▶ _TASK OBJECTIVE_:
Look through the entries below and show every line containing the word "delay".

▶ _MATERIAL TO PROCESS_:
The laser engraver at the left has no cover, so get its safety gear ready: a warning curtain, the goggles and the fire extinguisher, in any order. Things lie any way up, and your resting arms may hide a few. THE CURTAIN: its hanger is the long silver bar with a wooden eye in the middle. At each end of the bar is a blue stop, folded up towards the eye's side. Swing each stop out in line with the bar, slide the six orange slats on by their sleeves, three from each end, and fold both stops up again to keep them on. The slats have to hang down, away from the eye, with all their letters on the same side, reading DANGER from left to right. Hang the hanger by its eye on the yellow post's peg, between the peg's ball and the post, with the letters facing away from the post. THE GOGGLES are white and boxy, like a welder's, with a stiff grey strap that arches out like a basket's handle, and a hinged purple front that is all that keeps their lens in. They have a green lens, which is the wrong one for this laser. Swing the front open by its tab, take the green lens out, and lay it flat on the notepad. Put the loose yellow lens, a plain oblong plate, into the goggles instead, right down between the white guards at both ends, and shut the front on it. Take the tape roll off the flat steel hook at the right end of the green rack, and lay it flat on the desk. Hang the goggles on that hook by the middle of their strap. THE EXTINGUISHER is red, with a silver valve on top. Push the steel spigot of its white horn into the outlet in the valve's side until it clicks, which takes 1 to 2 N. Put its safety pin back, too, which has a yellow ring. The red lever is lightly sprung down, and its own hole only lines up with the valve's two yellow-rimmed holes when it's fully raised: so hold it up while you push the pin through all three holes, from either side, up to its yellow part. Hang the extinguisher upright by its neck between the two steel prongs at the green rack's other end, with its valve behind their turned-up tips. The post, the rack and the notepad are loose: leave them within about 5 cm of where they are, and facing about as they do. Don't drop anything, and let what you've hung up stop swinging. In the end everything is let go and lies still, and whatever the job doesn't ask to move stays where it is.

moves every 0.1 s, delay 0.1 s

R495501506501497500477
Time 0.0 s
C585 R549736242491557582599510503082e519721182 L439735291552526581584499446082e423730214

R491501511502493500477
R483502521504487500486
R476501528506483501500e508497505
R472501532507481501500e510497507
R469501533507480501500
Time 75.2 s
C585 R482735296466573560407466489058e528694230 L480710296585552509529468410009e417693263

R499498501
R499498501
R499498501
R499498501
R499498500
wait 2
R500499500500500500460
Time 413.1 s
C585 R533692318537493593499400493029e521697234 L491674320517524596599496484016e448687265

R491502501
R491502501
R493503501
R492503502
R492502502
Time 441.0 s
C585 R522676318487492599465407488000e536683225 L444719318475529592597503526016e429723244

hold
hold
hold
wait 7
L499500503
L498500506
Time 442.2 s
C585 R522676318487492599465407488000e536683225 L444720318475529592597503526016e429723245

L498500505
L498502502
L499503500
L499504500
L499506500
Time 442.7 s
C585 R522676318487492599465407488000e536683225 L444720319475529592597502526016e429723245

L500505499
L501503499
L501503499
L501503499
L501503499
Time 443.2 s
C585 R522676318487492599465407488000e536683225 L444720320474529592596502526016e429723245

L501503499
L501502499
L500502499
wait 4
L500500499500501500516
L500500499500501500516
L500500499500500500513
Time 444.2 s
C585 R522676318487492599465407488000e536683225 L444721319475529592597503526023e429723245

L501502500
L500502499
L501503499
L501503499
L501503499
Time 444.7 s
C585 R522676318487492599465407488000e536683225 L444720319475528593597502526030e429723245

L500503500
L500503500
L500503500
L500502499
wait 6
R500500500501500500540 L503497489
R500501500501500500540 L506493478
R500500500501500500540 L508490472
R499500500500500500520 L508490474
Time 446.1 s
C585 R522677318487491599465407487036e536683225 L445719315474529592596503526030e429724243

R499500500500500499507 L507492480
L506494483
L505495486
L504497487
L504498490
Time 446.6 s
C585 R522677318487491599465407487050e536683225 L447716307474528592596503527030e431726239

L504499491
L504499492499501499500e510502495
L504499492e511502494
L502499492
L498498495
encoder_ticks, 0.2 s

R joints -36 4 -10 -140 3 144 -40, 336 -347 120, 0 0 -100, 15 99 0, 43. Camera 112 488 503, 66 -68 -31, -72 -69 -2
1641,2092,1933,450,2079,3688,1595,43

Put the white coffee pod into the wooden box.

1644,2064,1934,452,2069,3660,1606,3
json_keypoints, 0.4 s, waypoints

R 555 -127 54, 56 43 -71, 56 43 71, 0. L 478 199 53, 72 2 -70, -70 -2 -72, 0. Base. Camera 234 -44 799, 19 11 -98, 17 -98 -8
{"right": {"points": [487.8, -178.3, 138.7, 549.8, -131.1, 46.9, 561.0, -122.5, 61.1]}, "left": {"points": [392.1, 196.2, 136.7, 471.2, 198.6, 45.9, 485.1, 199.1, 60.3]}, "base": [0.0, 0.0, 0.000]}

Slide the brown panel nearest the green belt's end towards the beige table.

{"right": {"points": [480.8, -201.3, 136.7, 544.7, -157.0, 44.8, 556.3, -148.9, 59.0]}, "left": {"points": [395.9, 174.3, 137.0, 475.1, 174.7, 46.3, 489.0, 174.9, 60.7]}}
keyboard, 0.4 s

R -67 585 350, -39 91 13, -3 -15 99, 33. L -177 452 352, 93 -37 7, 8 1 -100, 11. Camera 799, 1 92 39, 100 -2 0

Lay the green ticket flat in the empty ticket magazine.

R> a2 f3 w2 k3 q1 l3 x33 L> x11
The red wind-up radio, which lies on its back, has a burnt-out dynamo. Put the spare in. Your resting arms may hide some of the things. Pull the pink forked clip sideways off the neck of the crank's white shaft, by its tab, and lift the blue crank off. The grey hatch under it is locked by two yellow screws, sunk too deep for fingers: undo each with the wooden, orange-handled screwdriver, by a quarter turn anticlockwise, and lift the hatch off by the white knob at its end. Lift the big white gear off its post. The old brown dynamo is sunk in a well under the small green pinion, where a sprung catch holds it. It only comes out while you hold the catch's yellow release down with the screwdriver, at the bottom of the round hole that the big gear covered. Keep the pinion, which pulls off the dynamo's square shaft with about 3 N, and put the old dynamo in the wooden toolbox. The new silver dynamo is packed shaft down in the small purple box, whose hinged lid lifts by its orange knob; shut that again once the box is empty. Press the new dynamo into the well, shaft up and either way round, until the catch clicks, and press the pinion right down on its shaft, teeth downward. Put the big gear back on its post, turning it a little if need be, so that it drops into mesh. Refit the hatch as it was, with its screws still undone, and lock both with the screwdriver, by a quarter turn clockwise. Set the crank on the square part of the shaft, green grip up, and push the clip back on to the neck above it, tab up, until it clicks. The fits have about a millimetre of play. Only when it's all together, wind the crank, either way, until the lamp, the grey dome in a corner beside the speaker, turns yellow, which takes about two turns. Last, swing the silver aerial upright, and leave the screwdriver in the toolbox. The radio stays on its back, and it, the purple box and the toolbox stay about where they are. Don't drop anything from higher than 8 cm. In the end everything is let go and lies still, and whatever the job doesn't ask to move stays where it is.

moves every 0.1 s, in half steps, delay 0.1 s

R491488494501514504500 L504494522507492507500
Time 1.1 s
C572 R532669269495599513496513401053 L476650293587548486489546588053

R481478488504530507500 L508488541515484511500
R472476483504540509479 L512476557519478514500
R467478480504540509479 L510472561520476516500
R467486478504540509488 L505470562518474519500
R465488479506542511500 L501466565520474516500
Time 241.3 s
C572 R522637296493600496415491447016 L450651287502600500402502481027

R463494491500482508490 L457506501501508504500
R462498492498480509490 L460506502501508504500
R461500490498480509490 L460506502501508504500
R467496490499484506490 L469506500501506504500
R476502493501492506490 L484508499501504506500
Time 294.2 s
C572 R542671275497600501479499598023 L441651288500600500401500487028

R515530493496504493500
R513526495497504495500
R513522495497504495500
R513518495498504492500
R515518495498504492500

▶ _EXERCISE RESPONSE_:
moves every 0.1 s, delay 0.1 s
moves every 0.1 s, in half steps, delay 0.1 s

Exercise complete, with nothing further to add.